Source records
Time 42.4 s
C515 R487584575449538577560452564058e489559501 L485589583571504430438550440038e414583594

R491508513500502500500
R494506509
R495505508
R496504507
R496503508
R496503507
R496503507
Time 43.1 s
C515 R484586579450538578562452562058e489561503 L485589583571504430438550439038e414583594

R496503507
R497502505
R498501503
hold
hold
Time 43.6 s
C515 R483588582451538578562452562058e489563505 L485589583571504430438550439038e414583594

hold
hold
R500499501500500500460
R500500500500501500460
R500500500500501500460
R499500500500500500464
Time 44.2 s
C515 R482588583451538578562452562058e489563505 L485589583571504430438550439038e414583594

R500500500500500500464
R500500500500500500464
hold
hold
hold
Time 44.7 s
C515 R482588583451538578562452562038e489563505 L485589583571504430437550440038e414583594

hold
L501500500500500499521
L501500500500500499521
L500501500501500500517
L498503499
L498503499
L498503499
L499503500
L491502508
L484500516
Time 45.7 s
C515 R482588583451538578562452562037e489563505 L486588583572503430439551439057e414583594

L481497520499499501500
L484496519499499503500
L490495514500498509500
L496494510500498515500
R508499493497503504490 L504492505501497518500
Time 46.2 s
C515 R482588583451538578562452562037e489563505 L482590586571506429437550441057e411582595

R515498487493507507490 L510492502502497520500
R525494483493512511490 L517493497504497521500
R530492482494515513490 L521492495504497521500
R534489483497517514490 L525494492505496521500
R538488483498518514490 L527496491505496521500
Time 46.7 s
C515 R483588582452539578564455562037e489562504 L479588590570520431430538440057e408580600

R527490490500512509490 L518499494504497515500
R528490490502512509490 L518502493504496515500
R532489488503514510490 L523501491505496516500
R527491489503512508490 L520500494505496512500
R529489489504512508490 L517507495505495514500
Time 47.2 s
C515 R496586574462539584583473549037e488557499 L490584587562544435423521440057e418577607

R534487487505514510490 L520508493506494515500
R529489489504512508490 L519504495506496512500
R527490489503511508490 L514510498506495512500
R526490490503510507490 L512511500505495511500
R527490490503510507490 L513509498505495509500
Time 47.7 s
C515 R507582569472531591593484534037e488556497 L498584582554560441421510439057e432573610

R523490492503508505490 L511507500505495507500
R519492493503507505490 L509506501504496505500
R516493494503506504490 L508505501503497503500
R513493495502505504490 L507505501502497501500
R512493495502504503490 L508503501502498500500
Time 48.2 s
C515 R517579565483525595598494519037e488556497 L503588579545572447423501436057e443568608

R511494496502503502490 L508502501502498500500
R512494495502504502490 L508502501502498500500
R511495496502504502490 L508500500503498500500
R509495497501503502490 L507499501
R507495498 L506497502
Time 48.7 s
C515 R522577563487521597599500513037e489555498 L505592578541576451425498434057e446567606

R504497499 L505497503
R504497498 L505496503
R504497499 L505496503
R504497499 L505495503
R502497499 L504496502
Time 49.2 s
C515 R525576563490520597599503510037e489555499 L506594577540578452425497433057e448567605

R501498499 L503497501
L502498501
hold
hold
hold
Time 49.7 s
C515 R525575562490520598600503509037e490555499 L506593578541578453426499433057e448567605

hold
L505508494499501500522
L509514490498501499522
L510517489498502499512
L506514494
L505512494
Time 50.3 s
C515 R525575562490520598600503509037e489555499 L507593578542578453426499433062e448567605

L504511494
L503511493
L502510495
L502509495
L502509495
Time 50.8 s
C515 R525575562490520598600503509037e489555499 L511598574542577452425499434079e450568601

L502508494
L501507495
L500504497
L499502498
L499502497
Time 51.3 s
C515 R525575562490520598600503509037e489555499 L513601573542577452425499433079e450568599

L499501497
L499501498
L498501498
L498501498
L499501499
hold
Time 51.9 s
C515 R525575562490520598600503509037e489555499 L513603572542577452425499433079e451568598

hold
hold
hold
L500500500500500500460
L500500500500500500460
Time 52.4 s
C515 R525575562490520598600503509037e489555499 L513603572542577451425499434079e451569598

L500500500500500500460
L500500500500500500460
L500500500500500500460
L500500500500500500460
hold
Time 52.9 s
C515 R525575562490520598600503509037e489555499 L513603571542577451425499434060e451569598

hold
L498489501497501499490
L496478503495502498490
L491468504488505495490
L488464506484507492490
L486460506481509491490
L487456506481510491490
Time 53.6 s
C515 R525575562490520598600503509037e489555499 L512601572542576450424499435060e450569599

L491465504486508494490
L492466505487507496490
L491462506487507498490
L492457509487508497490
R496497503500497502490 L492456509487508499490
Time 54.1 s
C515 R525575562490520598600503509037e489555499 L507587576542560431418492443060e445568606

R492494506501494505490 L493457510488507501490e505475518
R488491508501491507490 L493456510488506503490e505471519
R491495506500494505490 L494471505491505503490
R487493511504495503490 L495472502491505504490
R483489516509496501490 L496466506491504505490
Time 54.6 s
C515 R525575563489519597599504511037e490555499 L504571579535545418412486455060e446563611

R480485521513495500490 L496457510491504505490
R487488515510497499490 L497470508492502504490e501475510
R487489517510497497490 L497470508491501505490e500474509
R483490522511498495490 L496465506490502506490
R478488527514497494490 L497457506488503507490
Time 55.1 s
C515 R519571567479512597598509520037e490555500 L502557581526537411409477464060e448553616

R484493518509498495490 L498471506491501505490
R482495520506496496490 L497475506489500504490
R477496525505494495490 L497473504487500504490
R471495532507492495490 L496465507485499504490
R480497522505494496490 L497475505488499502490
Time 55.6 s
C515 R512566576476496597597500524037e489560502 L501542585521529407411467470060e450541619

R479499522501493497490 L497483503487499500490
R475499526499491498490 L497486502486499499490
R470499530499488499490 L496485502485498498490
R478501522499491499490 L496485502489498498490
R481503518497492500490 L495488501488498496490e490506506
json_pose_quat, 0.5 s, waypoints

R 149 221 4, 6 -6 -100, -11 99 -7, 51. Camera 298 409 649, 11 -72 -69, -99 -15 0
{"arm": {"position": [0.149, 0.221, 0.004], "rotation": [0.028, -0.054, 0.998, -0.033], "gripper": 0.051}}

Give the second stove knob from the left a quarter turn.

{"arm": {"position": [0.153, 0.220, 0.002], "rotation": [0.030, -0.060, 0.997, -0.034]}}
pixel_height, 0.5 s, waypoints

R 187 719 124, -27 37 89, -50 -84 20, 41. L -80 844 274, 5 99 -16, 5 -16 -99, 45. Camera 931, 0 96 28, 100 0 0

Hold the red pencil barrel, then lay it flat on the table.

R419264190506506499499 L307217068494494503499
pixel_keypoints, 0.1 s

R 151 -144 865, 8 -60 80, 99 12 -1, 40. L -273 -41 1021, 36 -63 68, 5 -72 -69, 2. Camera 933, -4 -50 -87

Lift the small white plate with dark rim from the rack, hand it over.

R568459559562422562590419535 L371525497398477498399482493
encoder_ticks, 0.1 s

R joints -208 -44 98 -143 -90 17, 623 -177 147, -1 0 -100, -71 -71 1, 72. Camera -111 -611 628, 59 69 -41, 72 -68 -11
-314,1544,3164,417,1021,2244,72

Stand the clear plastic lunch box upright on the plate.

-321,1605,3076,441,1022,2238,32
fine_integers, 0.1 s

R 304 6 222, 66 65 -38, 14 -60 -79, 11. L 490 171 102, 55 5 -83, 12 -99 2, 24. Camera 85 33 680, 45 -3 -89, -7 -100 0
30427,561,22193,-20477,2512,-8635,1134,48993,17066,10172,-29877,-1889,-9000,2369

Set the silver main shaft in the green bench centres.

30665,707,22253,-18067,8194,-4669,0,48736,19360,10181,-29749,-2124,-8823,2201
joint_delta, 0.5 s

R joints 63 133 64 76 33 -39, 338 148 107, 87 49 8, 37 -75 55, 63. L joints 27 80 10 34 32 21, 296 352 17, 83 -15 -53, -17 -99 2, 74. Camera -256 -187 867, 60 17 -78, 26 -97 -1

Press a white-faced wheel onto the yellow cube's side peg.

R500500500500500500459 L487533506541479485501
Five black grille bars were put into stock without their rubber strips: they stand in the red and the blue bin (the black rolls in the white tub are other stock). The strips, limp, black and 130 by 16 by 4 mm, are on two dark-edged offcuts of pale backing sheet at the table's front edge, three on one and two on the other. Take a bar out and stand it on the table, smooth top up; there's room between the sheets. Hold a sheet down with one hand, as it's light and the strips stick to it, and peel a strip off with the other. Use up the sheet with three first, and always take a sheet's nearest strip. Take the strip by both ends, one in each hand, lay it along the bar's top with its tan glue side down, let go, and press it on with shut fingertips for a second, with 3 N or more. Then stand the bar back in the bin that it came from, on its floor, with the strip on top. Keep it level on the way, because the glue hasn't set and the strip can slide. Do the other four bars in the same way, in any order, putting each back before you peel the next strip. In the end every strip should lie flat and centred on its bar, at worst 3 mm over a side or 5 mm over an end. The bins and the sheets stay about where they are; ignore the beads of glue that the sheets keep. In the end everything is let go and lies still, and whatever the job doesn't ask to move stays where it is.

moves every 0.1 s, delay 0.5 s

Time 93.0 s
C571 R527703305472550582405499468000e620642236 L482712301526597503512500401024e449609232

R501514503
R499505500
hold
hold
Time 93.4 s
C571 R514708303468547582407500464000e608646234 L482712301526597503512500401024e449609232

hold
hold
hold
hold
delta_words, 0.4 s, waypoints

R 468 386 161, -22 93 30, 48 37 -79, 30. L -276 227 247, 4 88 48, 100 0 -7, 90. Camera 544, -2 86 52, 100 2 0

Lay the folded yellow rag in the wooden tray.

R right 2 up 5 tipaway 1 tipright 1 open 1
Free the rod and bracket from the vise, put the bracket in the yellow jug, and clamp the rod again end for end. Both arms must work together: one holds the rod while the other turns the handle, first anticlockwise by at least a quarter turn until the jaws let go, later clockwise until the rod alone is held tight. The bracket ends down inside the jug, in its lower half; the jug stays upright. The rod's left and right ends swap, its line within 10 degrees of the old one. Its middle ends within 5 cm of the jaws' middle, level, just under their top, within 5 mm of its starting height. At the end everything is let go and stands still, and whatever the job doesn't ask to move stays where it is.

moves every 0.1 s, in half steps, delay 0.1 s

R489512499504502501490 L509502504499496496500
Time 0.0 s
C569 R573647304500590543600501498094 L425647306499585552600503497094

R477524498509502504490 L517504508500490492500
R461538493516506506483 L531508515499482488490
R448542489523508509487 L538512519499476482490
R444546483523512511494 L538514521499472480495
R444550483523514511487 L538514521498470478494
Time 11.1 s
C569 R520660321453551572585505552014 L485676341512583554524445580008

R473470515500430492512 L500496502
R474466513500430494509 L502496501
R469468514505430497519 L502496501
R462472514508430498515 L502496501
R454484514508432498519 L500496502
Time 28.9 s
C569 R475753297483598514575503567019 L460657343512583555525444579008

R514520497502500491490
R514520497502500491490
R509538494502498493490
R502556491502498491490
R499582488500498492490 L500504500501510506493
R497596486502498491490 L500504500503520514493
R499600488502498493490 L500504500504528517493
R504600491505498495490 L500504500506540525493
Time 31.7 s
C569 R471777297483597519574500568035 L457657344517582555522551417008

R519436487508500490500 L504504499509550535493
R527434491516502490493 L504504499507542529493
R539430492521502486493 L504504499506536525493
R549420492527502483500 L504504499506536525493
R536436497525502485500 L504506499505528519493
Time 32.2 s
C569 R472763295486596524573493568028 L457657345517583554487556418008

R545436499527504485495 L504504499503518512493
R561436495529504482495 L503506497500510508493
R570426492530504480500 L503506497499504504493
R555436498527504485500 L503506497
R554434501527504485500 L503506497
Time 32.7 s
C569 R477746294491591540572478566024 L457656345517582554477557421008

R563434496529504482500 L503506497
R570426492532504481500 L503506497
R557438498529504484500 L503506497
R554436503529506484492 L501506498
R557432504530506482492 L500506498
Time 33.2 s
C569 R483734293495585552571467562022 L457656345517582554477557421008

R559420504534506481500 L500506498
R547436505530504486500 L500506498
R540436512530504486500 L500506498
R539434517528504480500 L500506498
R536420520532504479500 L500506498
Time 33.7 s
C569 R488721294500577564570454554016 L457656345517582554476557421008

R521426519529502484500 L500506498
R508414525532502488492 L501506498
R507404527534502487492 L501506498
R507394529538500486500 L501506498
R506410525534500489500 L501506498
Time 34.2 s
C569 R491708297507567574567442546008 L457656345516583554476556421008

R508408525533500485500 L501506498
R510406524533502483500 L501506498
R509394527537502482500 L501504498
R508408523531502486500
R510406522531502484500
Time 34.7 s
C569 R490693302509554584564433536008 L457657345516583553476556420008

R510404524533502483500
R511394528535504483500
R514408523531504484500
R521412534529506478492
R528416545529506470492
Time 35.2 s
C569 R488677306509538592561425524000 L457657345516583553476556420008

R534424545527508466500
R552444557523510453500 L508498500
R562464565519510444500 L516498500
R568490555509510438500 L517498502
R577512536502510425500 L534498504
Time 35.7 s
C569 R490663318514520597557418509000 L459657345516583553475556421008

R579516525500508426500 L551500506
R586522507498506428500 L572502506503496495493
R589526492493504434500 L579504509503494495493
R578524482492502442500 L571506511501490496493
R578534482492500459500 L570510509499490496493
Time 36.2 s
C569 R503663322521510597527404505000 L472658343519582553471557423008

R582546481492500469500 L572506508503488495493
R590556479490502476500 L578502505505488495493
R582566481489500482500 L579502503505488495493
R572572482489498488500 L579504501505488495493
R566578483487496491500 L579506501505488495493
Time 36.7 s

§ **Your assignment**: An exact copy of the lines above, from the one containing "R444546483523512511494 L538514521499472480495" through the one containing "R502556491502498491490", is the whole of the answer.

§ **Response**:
R444546483523512511494 L538514521499472480495
R444550483523514511487 L538514521498470478494
Time 11.1 s
C569 R520660321453551572585505552014 L485676341512583554524445580008

R473470515500430492512 L500496502
R474466513500430494509 L502496501
R469468514505430497519 L502496501
R462472514508430498515 L502496501
R454484514508432498519 L500496502
Time 28.9 s
C569 R475753297483598514575503567019 L460657343512583555525444579008

R514520497502500491490
R514520497502500491490
R509538494502498493490
R502556491502498491490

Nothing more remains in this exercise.